Shanghai International Half Marathon (上海国际半程马拉松赛) is an annual international half marathon race held in Pudong, Shanghai, China. Established in 2015, the event has a capacity of about 15,000 participants and covers the standard distance of 21.0975 kilometres. The race starts at the Oriental Pearl Tower and finishes at the Shanghai Oriental Sports Center, passing through landmarks such as the Nanpu Bridge, Expo Avenue and Qiantan Park.

== History ==
The event was inaugurated in 2015 in Pudong. In 2017, the scale of participation expanded from 12,000 to 15,000 runners. The 2018 edition began under the Oriental Pearl Tower, with runners crossing the Nanpu Bridge and Expo Avenue before finishing at the Oriental Sports Center. On 21 April 2019, the fifth anniversary of the race was marked, attracting 15,000 runners from around the world.

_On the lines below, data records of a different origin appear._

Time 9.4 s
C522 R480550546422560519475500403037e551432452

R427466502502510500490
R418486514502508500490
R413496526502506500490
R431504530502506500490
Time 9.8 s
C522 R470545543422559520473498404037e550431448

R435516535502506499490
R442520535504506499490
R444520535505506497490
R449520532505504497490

On 16 April 2023, Ethiopian runner Alemnesh Eya Seyee set a new women's course record of 1:10:15. On 21 April 2024, Kenyan runner Roncer Kipkorir Konga broke the men's record with a time of 1:00:29.

== Course ==
The half marathon begins at the Oriental Pearl Tower in Lujiazui and finishes at the Shanghai Oriental Sports Center. The route includes several of Pudong's landmarks, such as Nanpu Bridge, Expo Avenue and Qiantan Park.